Cloudera Navigator Server Management
As it runs in two different roles, i.e., Navigator Metadata Server and Navigator Audit Server in context with Cloudera Navigator Manager Server. Configurations and features available for server-side processes are being managed by Cloudera Manager Admin Console. Management task include backing up system for Cloudera Navigator Metadata and the configuration of Security features to support client server and HTTPS encrypted communications on the network, also include fine tuning audit and Navigator Metadata Server for better performance.
Cloudera Navigator Metadata Server Management
- The Metadata Server is one of the role that provides Navigator data management, it indexes, manages, stores entity metadata that is extracted from cluster services.

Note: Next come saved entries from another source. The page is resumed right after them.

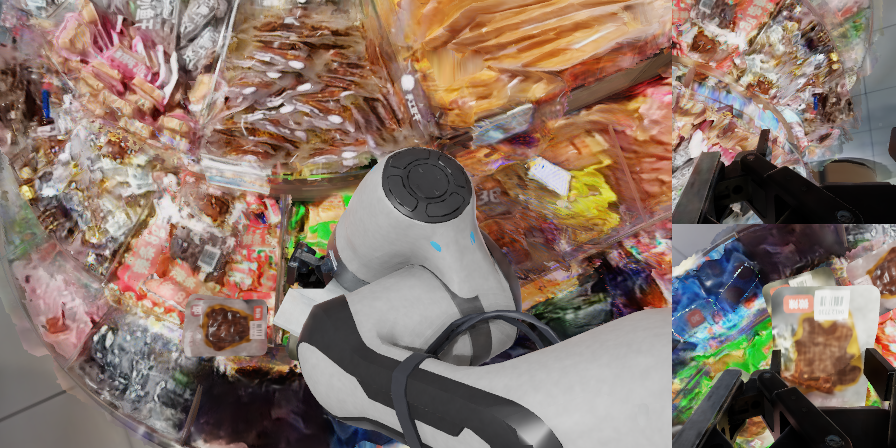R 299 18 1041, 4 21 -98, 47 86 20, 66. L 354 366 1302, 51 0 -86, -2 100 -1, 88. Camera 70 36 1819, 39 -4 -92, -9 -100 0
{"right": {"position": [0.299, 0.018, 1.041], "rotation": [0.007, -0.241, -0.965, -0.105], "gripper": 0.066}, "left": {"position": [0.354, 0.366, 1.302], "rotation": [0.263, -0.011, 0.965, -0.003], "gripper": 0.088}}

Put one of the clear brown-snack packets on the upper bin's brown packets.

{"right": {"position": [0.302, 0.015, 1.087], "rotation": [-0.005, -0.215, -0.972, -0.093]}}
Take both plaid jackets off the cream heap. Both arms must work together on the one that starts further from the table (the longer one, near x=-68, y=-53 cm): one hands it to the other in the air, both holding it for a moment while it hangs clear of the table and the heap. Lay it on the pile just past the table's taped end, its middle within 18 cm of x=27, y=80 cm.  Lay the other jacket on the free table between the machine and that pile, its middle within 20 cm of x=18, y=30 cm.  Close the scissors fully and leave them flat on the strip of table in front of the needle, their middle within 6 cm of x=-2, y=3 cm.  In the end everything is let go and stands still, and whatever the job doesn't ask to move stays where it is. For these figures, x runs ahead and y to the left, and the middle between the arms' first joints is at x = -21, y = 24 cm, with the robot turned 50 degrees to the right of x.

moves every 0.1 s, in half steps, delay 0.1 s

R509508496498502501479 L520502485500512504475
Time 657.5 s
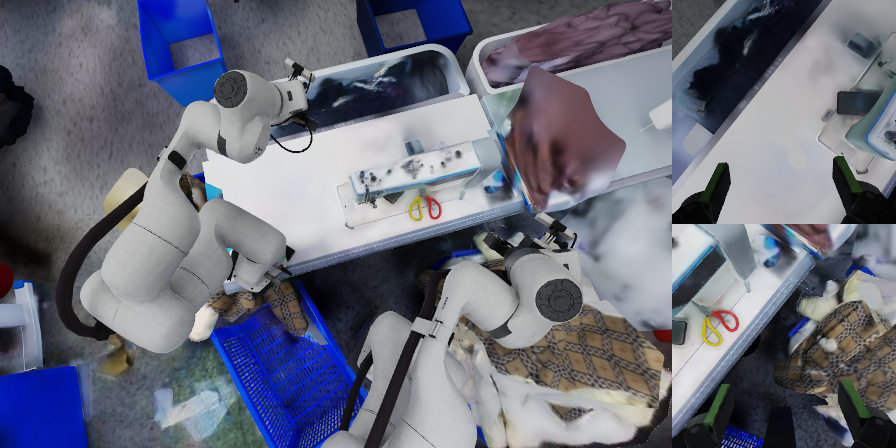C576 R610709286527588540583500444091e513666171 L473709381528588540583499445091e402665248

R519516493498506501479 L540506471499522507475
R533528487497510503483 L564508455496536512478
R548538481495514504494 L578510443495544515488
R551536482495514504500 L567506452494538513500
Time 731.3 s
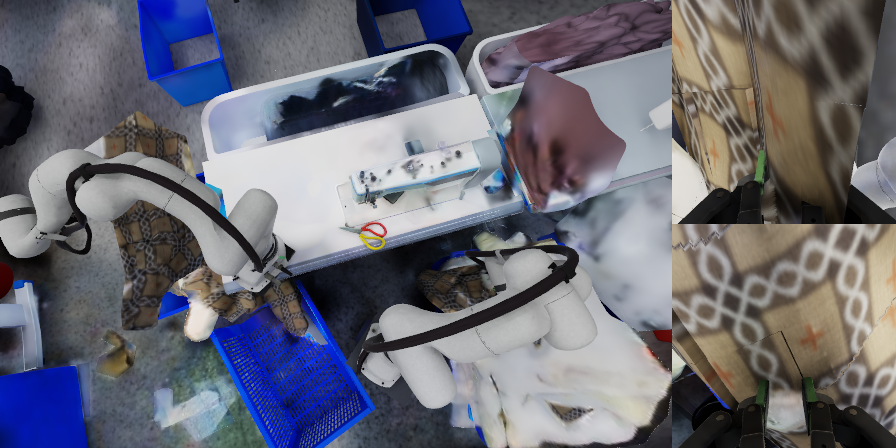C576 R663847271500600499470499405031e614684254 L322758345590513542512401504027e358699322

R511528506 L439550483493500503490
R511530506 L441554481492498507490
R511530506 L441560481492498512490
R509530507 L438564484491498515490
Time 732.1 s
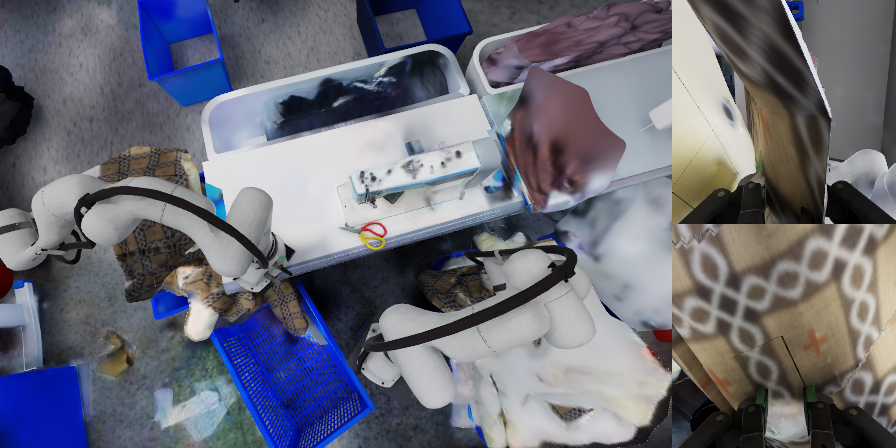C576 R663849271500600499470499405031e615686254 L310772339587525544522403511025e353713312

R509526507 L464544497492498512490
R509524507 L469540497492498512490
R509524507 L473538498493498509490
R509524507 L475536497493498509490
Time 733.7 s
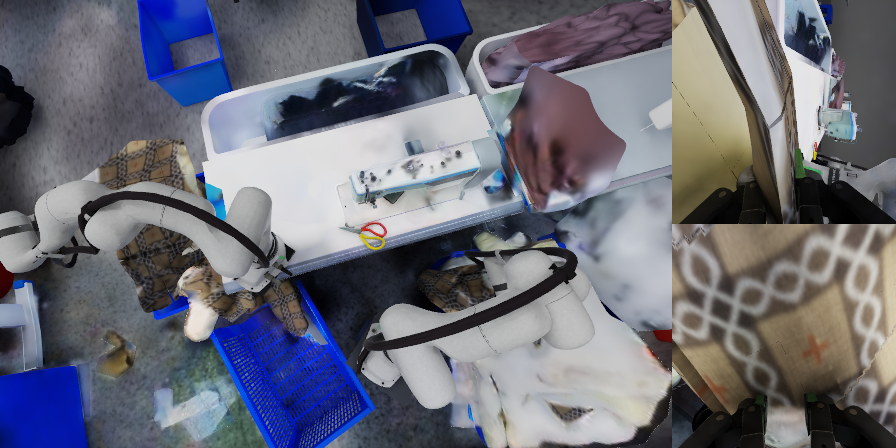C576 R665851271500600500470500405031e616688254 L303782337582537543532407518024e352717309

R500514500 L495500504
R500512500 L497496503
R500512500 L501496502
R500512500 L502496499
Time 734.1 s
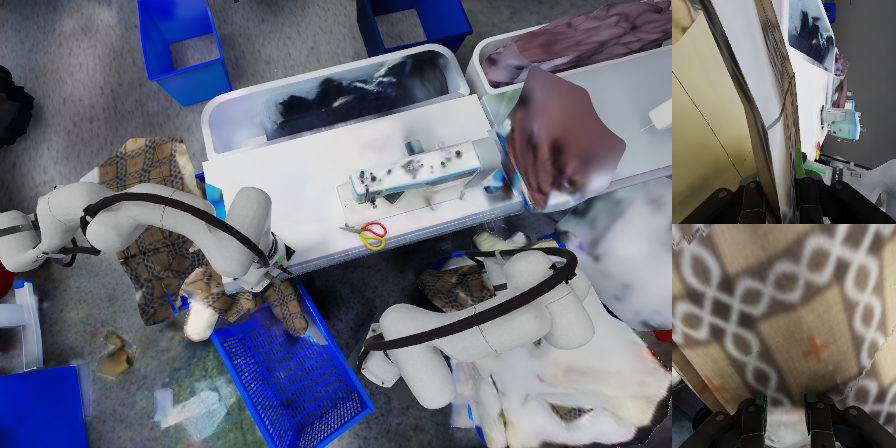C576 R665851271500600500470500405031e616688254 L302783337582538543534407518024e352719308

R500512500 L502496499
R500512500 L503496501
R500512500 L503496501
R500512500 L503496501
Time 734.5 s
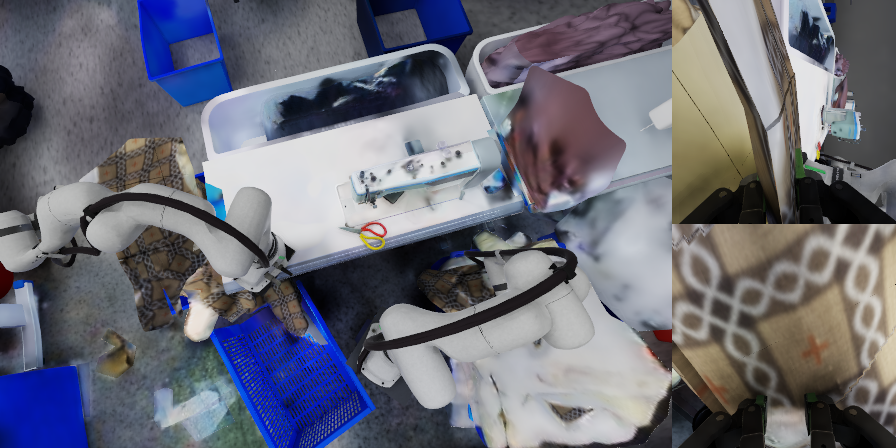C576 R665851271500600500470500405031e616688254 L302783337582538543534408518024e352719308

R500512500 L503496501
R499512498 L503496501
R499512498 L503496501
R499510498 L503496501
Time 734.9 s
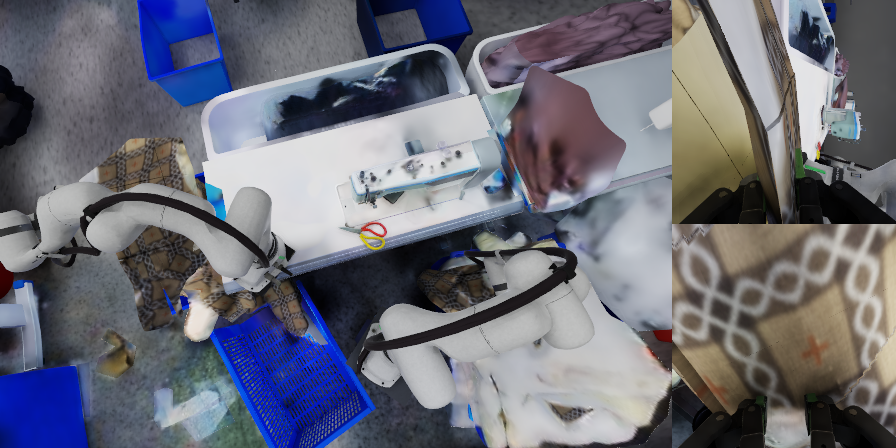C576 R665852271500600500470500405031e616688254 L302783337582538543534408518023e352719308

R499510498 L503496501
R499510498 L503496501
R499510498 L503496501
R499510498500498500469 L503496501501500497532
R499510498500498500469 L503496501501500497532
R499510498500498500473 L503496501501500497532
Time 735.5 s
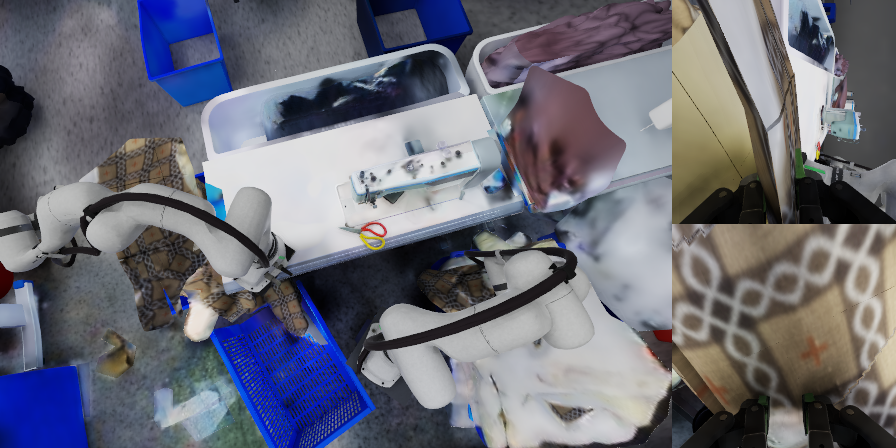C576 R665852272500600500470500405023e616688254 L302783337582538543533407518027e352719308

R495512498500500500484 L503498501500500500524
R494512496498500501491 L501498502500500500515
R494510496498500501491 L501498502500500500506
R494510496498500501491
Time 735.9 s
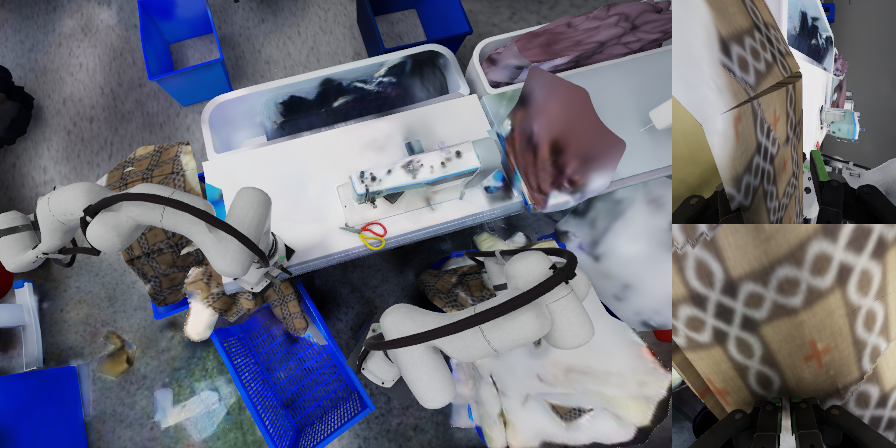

- It can tag entities with metadata or perform some other action at the time of extraction, this metadata enables data discovery and lineage functions.
- Navigator Architecture for Metadata is show below,
- Some of the important processes that are included in the architecture are Indexing, Extraction, and storing metadata from clusters, both in cloud and on premises.
- It can extract metadata also from entities stored on Amazon S3 cloud service and clusters running on Cloudera Altus or EC2.
- The extracted metadata is been indexed and is embedded with Solr instance which comprises of indexes stored on disk in storage directory.
- This Manager Server manages the authorization data for users of Cloudera Navigator.
- It manages the audit report Metadata and generates audit analytics, also exposes Cloudera Navigator APIs and hosts Web Server that provides Navigator Console.
Cloudera Navigator Audit Server Management
- The Audit Server tracks events from Cloudera Manager and stores in Cloudera Audit database.
- It provides high level audit architecture and lets the administrators know how to use Cloudera Manager Admin Console to add Navigator Audit Server to existing cluster and how to configure its features.
- Below image shows the high-level architecture of Audit server,
- At the time of setup, various other services like Hbase, HDFS, Hive, etc are enabled via plugins. Such plugins work with services to collect and filter the events that are emitted by each service, write these events to audit log on local file system.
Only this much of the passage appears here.